ST:  Squatting since Katrina has become a regular thing.  There has been a lot of displacement, and the majority of the housing projects in New Orleans were shut down.  There is one—it was built similarly to a military barracks in the 1940s, it was really well-made.  It’s this beautiful place, and it’s huge.  It’s enormous, it’s like several blocks.  And it’s all gated off and no one can access it.  It’s a shame because they’re perfect houses and hardly any of them have any mold problems.

So when you have that much displacement—of course a lot of people never came back, but there’s still a significant number of people who lived in New Orleans and stayed in New Orleans, and they just squatted in other places, other abandoned houses.  It is a common practice, since Katrina, to start paying taxes and sue later to get your property.  It seems like everyone does it.  At least everyone knows someone who has done it.  It’s a tacitly acceptable part of the culture.

CM:  So what do you notice more when you’re in New Orleans?  The economic devastation of the city or the environmental devastation of the city from Katrina?

ST:  Well, it is a city, so it’s difficult to look at the ecological devastation and distinguish between Katrina and just people throwing trash out or dumping oil from their car.  It’s not a clean city.  It’s one of the dirtiest cities I have lived in.  But with that said, I think it is significantly dirtier than it should be because of Katrina.

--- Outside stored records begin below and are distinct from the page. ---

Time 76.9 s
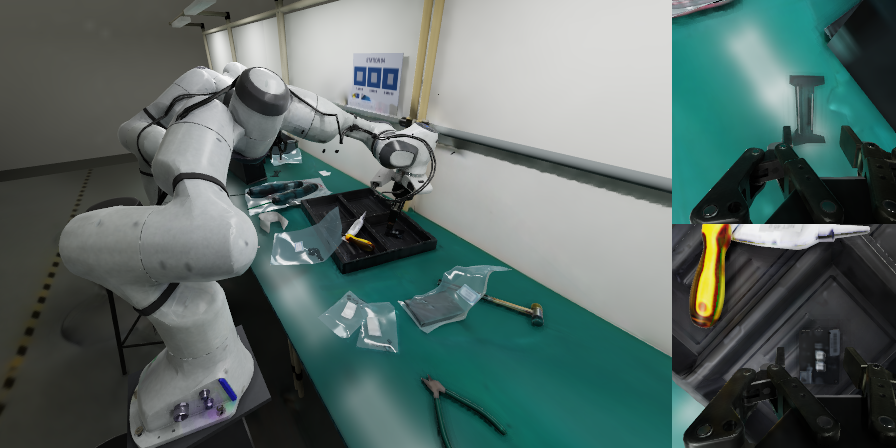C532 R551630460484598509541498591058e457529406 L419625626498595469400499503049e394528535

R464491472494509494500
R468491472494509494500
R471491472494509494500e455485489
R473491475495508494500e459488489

The economic devastation post-Katrina is very clear.  There are neighborhoods that are beautiful.  And then there are all sorts of neighborhoods that are not.  There’s still mold growing in many, many houses.  People are living in these houses.  And it’s been many years—most mold should be taken care of within a year of discovering it.  It’s very clear that there are certain groups in New Orleans who are doing better than they had before—and of course the inverse is absolutely true.

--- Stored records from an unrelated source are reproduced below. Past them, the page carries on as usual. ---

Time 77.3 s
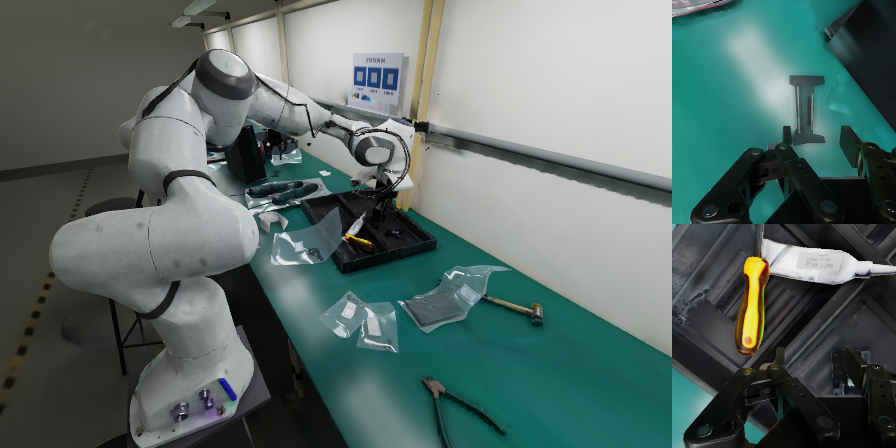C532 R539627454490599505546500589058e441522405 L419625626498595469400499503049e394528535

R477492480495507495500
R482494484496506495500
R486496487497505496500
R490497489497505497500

Because I’m an outsider, it’s very difficult for me to pinpoint what’s because of Katrina and what’s because of real estate speculation.  But I’ve been talking to a lot of people, and anecdotally I can say that at this point it’s mostly real estate speculation.

CM:  As you were saying at the beginning of this conversation, one of the reasons that you moved to New Orleans was to get back to community farming, like you were doing over at Weiss Memorial Hospital on Sheridan here in Chicago.  What has been your experience in New Orleans, when it comes to community farming?  What have you encountered?  Are there places for you to grow?  What’s the current situation in New Orleans?  Do people embrace the idea of community farming?  I know that it is being embraced whole-heartedly in Detroit, for example.

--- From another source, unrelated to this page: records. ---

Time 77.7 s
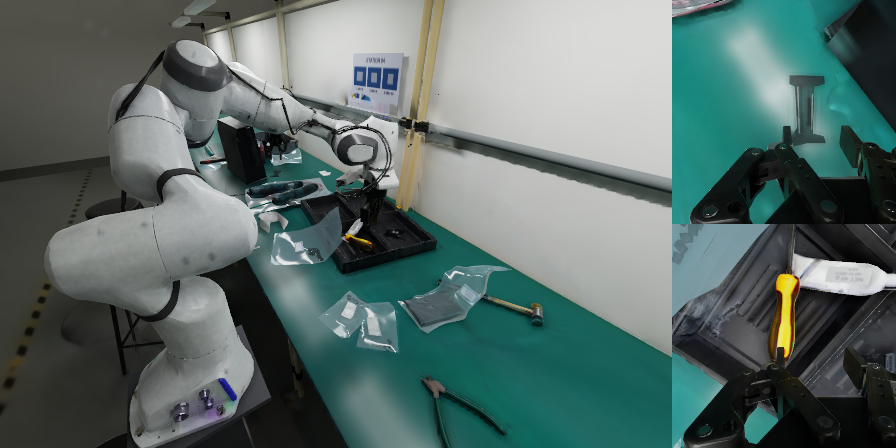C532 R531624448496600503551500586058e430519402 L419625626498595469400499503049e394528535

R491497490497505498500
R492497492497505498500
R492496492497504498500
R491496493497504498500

ST:  It’s really popular here in New Orleans.  It’s so popular, in fact, that real estate speculators and other people who don’t like that sort of thing have already started working against it.

There’s a group called Growing Local NOLA, who are probably going to be the people we end up participating with until we have our own property—and they’re wonderful.  They just recently broke new ground in Central City, which is very close to Mid-City where we live right now.  It’s close enough, it’s a bike ride away.  And they’re great.  They’re doing wonderful things.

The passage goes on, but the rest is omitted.